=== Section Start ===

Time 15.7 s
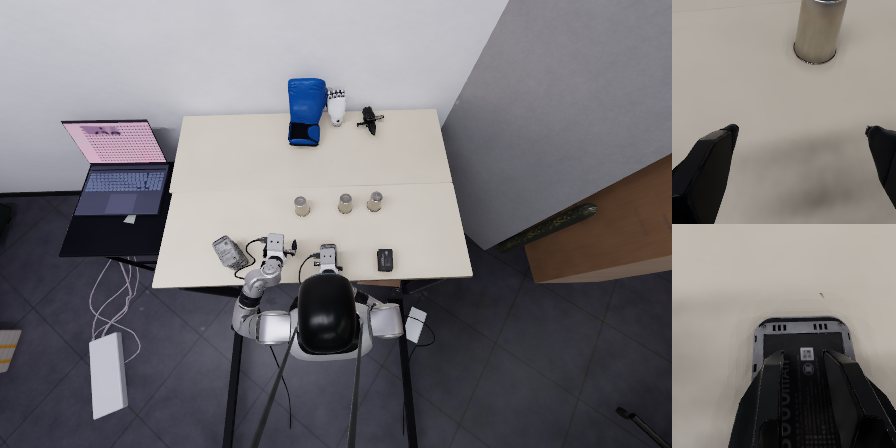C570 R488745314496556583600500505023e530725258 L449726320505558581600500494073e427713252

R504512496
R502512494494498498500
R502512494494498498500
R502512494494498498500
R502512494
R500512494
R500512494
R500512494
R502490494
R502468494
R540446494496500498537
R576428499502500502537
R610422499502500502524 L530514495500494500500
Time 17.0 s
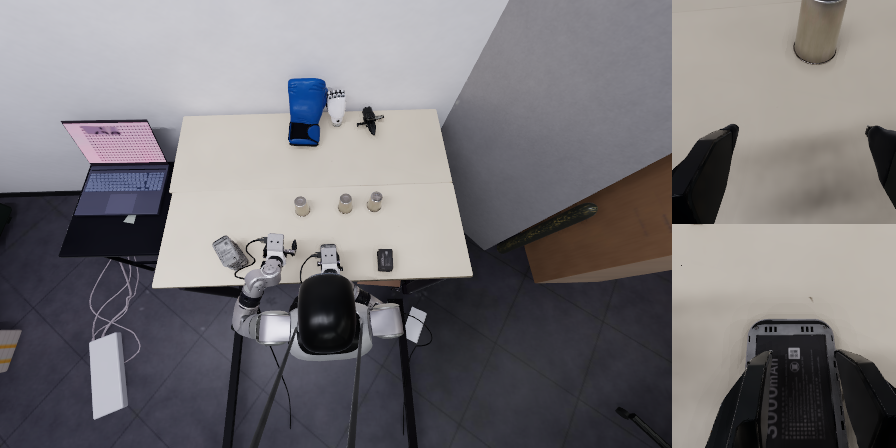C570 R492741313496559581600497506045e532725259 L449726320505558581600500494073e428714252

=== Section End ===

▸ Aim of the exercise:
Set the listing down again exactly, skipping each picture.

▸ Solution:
Time 15.7 s
C570 R488745314496556583600500505023e530725258 L449726320505558581600500494073e427713252

R504512496
R502512494494498498500
R502512494494498498500
R502512494494498498500
R502512494
R500512494
R500512494
R500512494
R502490494
R502468494
R540446494496500498537
R576428499502500502537
R610422499502500502524 L530514495500494500500
Time 17.0 s
C570 R492741313496559581600497506045e532725259 L449726320505558581600500494073e428714252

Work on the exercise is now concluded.